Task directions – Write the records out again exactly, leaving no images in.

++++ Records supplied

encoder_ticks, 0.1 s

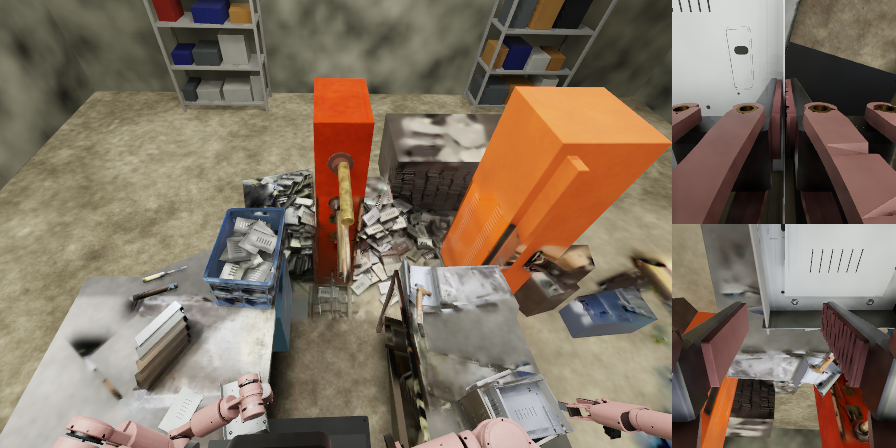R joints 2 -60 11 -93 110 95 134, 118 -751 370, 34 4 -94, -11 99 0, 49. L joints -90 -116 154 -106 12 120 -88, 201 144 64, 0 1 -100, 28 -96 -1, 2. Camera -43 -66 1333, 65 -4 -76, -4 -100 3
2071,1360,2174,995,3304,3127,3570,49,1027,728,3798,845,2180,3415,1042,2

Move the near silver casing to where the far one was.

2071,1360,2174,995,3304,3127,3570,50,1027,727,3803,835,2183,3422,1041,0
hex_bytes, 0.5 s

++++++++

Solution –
encoder_ticks, 0.1 s

R joints 2 -60 11 -93 110 95 134, 118 -751 370, 34 4 -94, -11 99 0, 49. L joints -90 -116 154 -106 12 120 -88, 201 144 64, 0 1 -100, 28 -96 -1, 2. Camera -43 -66 1333, 65 -4 -76, -4 -100 3
2071,1360,2174,995,3304,3127,3570,49,1027,728,3798,845,2180,3415,1042,2

Move the near silver casing to where the far one was.

2071,1360,2174,995,3304,3127,3570,50,1027,727,3803,835,2183,3422,1041,0
hex_bytes, 0.5 s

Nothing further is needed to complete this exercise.